Despite the grim trajectory, some reefs show remarkable resilience under the right conditions, and conservation efforts are having measurable effects. Marine protected areas (MPAs) that reduce fishing pressure and runoff allow coral populations to maintain higher cover and diversity, and these healthier reefs show greater capacity to recover from bleaching events. Some coral populations are also showing signs of genetic adaptation to warmer temperatures through the selection of naturally more heat-tolerant individuals.
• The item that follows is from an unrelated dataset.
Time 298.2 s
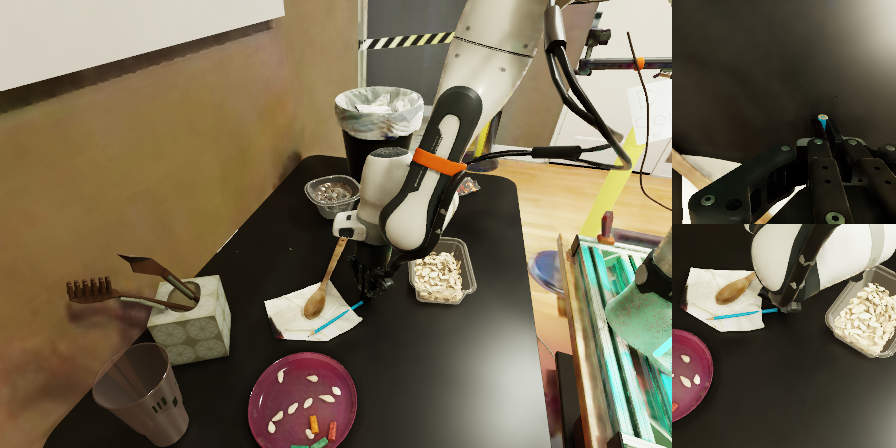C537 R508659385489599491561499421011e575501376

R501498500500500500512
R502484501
Coral gardening and restoration programs, in which fragments of heat-tolerant coral genotypes are grown in nurseries and transplanted to degraded reefs, are operating in Florida, the Caribbean, and the Indo-Pacific. These programs can restore local reef patches but operate at far smaller scales than the rates of natural loss, particularly under ongoing warming. Some researchers are pursuing more ambitious approaches including assisted evolution, selectively breeding corals for thermal tolerance, and introducing heat-tolerant symbiotic algae to coral populations. These approaches raise ecological questions about unintended consequences but are being seriously investigated as options for the future.

Conclusion

Coral reefs are marvels of evolutionary symbiosis that have built some of the most biodiverse ecosystems on Earth over millions of years. They are now being destroyed by the dual impacts of ocean warming and acidification, amplified by local stressors that reduce their capacity to withstand and recover from heat stress. Their fate depends overwhelmingly on how quickly the world reduces greenhouse gas emissions and how effectively local stressors are managed in the meantime. The loss of coral reefs would be an ecological catastrophe that would impoverish both the ocean and the hundreds of millions of people who depend on them for food, livelihood, and coastal protection.